Categories
Pages
-

DBIS

An Empirical Study of Open Source Large Language Models (OSLLMs)

November 20th, 2023

Open Source Software (OSS) revolutionised the computing world about three decades ago. One of the principles of OSS guarantees software developers, companies, researchers, and students the freedom to change and improve the software. Characterised by active community involvement (bazaar-style software development), OSS development has produced category-killer Operating Systems (e.g., Debian, Ubuntu) and applications (e.g., the Apache HTTP Server, Firefox). 

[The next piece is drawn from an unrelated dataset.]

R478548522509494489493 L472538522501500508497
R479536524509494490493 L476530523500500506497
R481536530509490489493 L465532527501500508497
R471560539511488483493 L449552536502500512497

The computer science community is now riding another revolution called the Large Language Models (LLMs) revolution. Various variants of LLMs (Commercial and Open Source) come with billions of parameters that developers can fine-tune to control how the system generates text (tokens). Commercial LLMs (e.g., ChatGPT) come with a copyright and are expensive to deploy and use. They have also been criticised for their hallucination, lack of transparency, and the potential for monopolisation by big corporations.

Research methodology

Thesis Type
  • Master
Student
Du Cheng
Status
Running
Proposal on
12/04/2024 11:30 am
Proposal room
Seminar room I5 6202
Presentation room
Seminar room I5 6202
Supervisor(s)
Stefan Decker
Advisor(s)
Sulayman K. Sowe
Yongli Mou
Alexander Neumann
Contact
sowe@dbis.rwth-aachen.de
mou@dbis.rwth-aachen.de
neumann@dbis.rwth-aachen.de

With Open-Source Large Language Models (OSLLMs), software developers, researchers, and students can customise and improve LLMs according to their needs. However, there is little or no empirical research to help us understand the OSLLM landscape.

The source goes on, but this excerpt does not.